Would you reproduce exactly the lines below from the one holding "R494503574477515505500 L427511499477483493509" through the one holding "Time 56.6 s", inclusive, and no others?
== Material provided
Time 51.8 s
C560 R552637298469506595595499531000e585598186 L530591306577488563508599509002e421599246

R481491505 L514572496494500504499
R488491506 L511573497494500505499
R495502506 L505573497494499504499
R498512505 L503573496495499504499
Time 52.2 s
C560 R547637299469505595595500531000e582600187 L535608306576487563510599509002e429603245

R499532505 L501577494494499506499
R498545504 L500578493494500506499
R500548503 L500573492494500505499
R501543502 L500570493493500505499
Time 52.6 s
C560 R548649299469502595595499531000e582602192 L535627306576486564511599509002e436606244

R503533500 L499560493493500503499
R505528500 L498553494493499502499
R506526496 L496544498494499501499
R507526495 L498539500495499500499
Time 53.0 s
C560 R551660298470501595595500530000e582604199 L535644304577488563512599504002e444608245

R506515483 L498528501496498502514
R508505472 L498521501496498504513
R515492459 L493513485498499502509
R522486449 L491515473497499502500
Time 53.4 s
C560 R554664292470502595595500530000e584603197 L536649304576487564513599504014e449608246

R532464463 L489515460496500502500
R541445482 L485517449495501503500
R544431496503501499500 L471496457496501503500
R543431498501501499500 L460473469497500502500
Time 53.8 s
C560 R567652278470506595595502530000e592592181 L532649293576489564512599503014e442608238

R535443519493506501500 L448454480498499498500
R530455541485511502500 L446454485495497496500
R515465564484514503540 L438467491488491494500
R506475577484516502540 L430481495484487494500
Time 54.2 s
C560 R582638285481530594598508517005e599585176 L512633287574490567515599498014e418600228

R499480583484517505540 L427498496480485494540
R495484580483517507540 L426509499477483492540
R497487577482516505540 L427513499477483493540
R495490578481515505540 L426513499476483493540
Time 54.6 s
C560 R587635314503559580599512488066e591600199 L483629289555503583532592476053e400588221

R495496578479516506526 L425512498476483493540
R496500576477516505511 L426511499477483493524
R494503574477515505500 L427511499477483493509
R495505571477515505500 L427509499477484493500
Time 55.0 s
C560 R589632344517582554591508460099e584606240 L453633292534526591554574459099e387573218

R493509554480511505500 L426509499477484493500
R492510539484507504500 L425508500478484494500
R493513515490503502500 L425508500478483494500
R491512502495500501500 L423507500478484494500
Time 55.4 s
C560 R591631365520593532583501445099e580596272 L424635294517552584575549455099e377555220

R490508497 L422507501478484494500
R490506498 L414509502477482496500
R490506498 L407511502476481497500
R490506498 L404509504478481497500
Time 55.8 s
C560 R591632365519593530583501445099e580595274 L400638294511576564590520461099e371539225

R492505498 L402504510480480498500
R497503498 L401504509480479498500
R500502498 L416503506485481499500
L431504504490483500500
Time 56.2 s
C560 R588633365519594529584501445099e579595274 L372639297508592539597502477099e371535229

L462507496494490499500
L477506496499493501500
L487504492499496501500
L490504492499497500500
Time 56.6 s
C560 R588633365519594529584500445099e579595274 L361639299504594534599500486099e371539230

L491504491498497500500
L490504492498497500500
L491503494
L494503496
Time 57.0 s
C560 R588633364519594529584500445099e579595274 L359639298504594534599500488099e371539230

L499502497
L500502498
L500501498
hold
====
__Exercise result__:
R494503574477515505500 L427511499477483493509
R495505571477515505500 L427509499477484493500
Time 55.0 s
C560 R589632344517582554591508460099e584606240 L453633292534526591554574459099e387573218

R493509554480511505500 L426509499477484493500
R492510539484507504500 L425508500478484494500
R493513515490503502500 L425508500478483494500
R491512502495500501500 L423507500478484494500
Time 55.4 s
C560 R591631365520593532583501445099e580596272 L424635294517552584575549455099e377555220

R490508497 L422507501478484494500
R490506498 L414509502477482496500
R490506498 L407511502476481497500
R490506498 L404509504478481497500
Time 55.8 s
C560 R591632365519593530583501445099e580595274 L400638294511576564590520461099e371539225

R492505498 L402504510480480498500
R497503498 L401504509480479498500
R500502498 L416503506485481499500
L431504504490483500500
Time 56.2 s
C560 R588633365519594529584501445099e579595274 L372639297508592539597502477099e371535229

L462507496494490499500
L477506496499493501500
L487504492499496501500
L490504492499497500500
Time 56.6 s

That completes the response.